4. I should add at this point that one of the great things about this book is that his datasets are all freely available online, so you can if you like click this and get all his files in a ZIP, and find the coins yourself. I was in a hurry this time so didn’t, but I had a good prowl round in the review and the claimed information was always there.

5. Abramson, Coinage, p. 142.

6. For the messy background here see Barbara Yorke, Kings and Kingdoms of Early Anglo-Saxon England (London 1990), pp. 79-86.

7. Ibid., pp. 86-98.

8. If this makes early medieval piety seem uncomfortably transactional, immerse yourself in either or both of Peter Brown, The Rise of Western Christendom: triumph and diversity, A.D. 200-1000, 2nd edn (Malden MA 2003), pp. 145-165, or Julia M. H. Smith, “Relics: An Evolving Tradition in Latin Christianity” in Cynthia Hahn and Holger A. Klein (eds), Saints and Sacred Matter: The Cult of Relics in Byzantium and Beyond (Washington DC 2015), pp. 41–60, online here, for more fully textured takes on the spirituality of the age as it involved saints.

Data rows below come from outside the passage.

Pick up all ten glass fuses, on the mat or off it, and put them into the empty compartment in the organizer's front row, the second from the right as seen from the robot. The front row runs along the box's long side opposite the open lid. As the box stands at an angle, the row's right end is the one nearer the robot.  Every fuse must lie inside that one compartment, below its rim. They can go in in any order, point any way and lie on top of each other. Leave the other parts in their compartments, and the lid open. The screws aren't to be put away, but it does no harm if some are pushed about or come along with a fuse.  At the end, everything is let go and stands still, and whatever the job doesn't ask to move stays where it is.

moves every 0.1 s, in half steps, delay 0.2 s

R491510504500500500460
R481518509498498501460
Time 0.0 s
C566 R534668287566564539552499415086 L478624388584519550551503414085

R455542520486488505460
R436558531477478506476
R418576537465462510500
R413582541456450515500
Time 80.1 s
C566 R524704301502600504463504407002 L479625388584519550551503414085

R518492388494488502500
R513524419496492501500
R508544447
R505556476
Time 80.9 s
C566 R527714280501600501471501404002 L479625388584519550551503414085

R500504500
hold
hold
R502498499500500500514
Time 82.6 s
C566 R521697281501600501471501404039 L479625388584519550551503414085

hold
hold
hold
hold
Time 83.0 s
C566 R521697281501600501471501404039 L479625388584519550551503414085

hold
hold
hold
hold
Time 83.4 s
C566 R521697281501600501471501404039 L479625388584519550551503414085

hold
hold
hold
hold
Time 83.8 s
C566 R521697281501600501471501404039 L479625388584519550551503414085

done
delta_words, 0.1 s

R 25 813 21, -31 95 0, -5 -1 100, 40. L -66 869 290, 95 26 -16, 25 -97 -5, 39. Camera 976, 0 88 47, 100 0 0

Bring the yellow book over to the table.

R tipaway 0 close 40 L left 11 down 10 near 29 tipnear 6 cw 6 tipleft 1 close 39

9. Rory Naismith, “Money of the Saints: Church and Coinage in Early Anglo-Saxon England” in Tony Abramson (ed.), Studies in Early Medieval Coinage 3: Sifting the Evidence (London 2014), pp. 68–121.

10. I think specifically of Anna Gannon, The Iconography of Early Anglo-Saxon Coinage, Sixth to Eighth Centuries (Oxford, 2003), but it should be said that she reads most of these coinages as one way or another referring to Christian imagery, so by some lights her interpretations are less weird than mine just now.